Having never before attended a Depeche Mode concert and owning only one of the group's records, 1986's Music for the Masses, I may not be the best one to ask whether the group's July 6 concert at the National Car Rental Center was a good one. But judging from the crowd in the section into which I was squeezed, there wasn't much debate: This was possibly the most jubilant, appreciative, and involved audience I've seen at a South Florida arena show. My location was somehow the epicenter of Spanish- and Italian-speaking fans, and the band's throbbing electronic textures had them quite worked up. But it was DM's lyrics -- courtesy Martin Gore, Mr. Sensitive with a synthesizer -- that had clearly won over the hearts and minds of the assembled faithful and devoted.
Funny thing is, Gore's facile, obvious lyrics have always put me off. It isn't just that the words are very simple and direct yet unmistakably heartfelt that rankles me so. It's that they are utterly without any sense of irony and use clichés in such unimaginative ways -- the opposite of Stephin Merritt's delightfully tangy lyrics. The Magnetic Fields have been compared to Depeche Mode on a synth-pop level, which is fair, but stacking Merritt's lyrics up against Gore's is certain to doom the latter's fast fashionistas.
Gore's words are memorable. But Merritt's are twistedly memorable. His couplets writhe with clichés and revel in their familiarity, but unlike Gore he's well aware of it. "Most of my lyrics are built so heavily on cliché that most people feel like they're supposed to experience the feeling of the protagonist in the song because they've heard it so many times before," he deadpanned on the phone a few weeks ago. "They'll be listening to the difference between the song and the cliché the song is from. So emotionwise [the songs] are pretty blank. You fill in your own."
A recent California vacation underscored everything South Florida lacks. I won't get into it, but it sure is nice to drive along a coast and see an actual coastline, instead of the waistlines of old, wrinkled condo dwellers and their massive, concrete, view-blocking eyesores.
Of course I strolled Venice Beach in Los Angeles -- hadn't been there since 1984 -- and enjoyed the street musicians, who would probably be shot dead or jailed for life in Broward County if they tried to fuck up our positively posh beaches. There was the guy with his two sons singing a wildly free-spirited version of the Eagles' "Take It Easy," a one-man band who played bass with his feet as he strummed a guitar and manipulated a bass drum and a horn, and one mangy old musician who may or may not have been ambulatory (I know I never saw him standing) whom I'll never forget.

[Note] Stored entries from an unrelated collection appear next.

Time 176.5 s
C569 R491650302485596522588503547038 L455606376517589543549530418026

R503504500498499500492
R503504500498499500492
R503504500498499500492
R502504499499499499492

I must not have noticed him on my first cruise down the boardwalk (bins of cut-out reggae CDs beckoned), but I couldn't miss him on my return. From a distance I could see him sitting cross-legged, his guitar flat on his lap. The spastic way his arm jerked while his hand, clad in a ragged brown fingerless glove, flailed haphazardly across the strings, I thought he was pounding out an angry, sloppy strum-storm. As I got closer, though, a beautiful, slow, almost raga-like tune emerged. His guitar was weather-beaten and cracked, with a gaping hole into which a microphone (plugged into a tiny practice amp) had been inserted and secured with duct tape.
Only four strings remained, and those were ancient relics. But the sad song he played stayed with me for seven straight days. When I returned to L.A. after soaking up the fog of San Francisco's frigid pseudosummer, I couldn't wait to go back to Venice and find him again; he had haunted me. When I did I stuffed a couple bucks in his guitar case and watched as the fingers of his left hand pressed down on the strings, sliding up and down the neck as his right hand flew like a broken-winged bird. Toothless, he told a story about a note he'd found in his mom's attic after she died. It was, just as he promised, the prettiest song I'd ever heard.
Of course the homeless in Fort Lauderdale aren't allowed to entertain passersby -- they might drive away customers looking for a parking space near the Gilded Turd or some other worthless Las Olas boutique.